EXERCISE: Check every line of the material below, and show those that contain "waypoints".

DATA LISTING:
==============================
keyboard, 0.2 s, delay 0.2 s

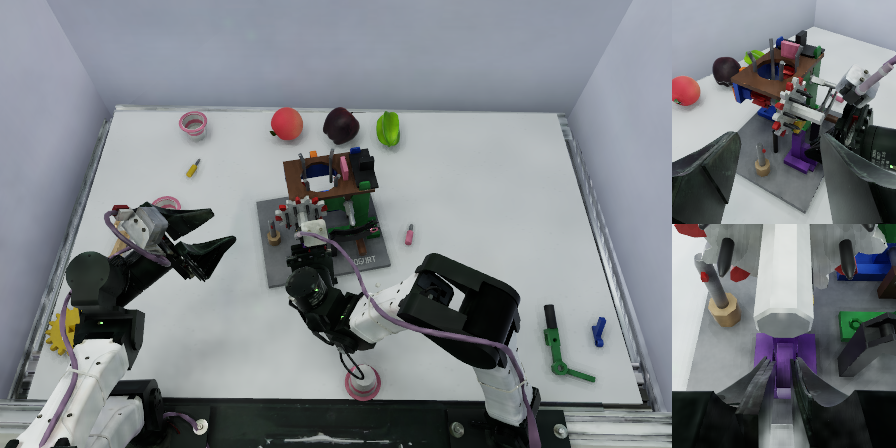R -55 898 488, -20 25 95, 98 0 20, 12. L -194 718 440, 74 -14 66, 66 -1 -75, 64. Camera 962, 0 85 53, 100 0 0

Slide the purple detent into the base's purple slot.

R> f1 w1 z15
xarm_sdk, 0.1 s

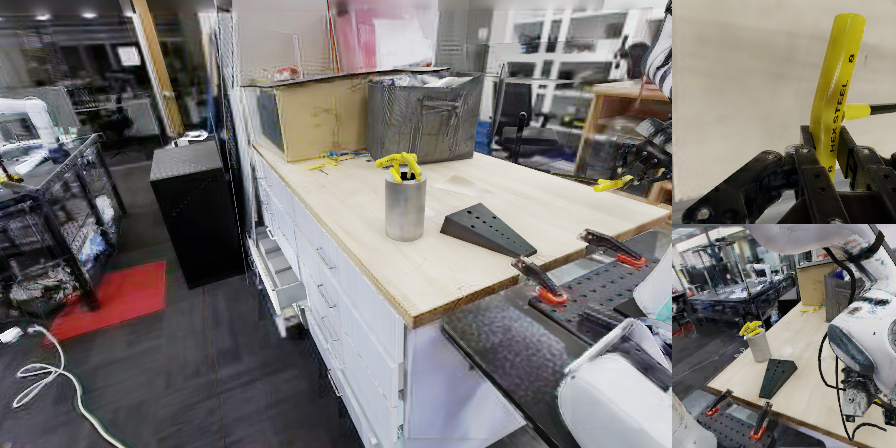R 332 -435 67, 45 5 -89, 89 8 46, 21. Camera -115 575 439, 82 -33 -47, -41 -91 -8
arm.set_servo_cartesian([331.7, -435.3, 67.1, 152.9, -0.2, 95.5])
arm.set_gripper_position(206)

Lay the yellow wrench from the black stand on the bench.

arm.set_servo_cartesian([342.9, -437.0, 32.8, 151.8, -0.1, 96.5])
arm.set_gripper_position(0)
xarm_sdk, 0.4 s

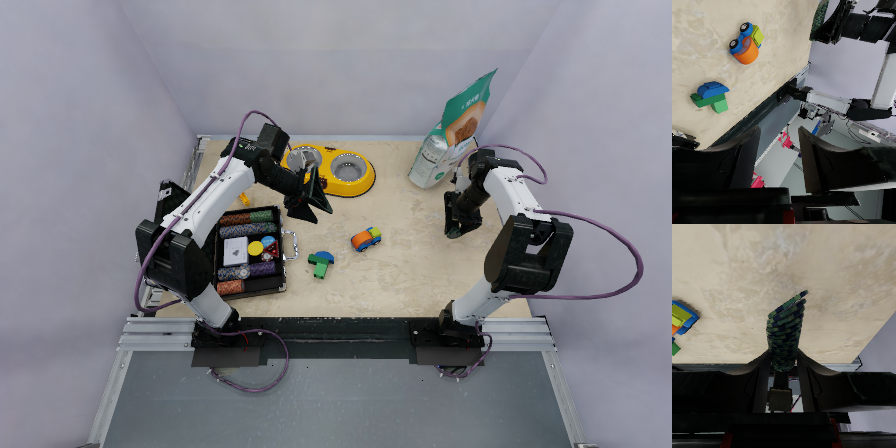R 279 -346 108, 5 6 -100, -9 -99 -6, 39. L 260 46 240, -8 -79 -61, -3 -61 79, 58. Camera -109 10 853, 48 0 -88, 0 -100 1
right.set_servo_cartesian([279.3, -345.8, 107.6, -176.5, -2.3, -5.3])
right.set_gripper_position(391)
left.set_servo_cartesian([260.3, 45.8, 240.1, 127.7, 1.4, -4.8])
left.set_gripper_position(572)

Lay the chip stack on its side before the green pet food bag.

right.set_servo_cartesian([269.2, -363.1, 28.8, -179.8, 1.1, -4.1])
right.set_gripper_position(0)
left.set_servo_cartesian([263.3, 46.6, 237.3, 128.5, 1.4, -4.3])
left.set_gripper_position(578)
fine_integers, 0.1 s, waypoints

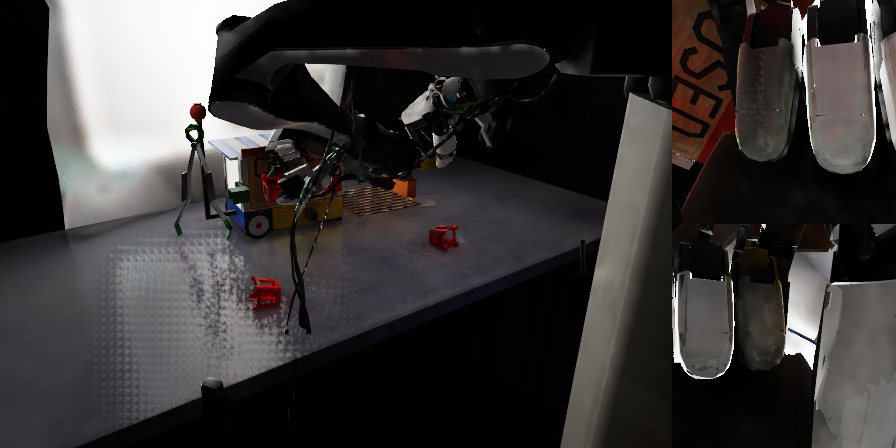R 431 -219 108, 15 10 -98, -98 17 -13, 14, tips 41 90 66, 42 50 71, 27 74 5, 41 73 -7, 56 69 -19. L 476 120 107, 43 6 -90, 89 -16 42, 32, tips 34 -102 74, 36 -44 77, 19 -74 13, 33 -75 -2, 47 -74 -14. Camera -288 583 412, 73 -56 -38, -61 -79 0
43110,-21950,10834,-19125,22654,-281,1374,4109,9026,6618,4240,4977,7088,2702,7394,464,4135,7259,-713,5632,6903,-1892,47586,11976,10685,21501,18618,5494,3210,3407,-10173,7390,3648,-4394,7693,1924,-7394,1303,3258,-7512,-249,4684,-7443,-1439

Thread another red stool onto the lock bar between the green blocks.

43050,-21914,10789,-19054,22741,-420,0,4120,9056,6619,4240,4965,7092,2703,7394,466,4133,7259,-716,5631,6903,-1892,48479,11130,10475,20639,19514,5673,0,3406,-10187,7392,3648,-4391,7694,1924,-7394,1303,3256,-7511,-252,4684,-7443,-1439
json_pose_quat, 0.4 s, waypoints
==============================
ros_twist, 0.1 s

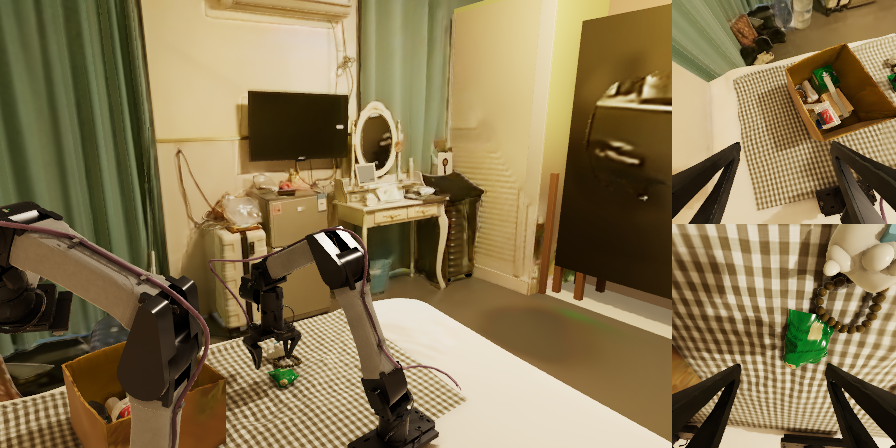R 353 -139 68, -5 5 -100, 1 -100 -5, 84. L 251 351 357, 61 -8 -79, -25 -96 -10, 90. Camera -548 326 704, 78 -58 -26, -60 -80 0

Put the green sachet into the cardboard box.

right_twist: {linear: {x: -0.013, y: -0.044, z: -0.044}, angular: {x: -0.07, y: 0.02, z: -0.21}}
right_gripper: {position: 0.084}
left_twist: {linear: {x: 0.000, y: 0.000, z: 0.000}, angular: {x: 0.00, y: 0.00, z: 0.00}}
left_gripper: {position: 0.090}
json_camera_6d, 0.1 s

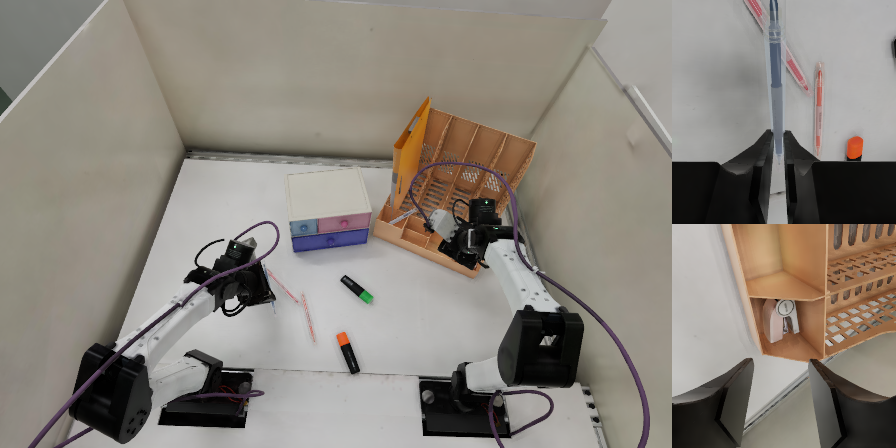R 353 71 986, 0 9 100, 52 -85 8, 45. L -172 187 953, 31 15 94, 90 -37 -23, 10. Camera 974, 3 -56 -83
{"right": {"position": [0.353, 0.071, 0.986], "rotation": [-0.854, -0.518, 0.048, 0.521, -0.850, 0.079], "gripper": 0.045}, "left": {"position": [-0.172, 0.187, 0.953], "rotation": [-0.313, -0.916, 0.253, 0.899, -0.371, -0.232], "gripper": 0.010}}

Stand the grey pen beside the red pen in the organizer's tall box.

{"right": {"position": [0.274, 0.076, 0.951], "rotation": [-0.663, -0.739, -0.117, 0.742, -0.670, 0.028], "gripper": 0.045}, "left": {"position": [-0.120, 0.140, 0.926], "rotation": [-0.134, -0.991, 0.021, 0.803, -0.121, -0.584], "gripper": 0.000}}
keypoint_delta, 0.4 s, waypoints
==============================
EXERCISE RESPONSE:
fine_integers, 0.1 s, waypoints
json_pose_quat, 0.4 s, waypoints
keypoint_delta, 0.4 s, waypoints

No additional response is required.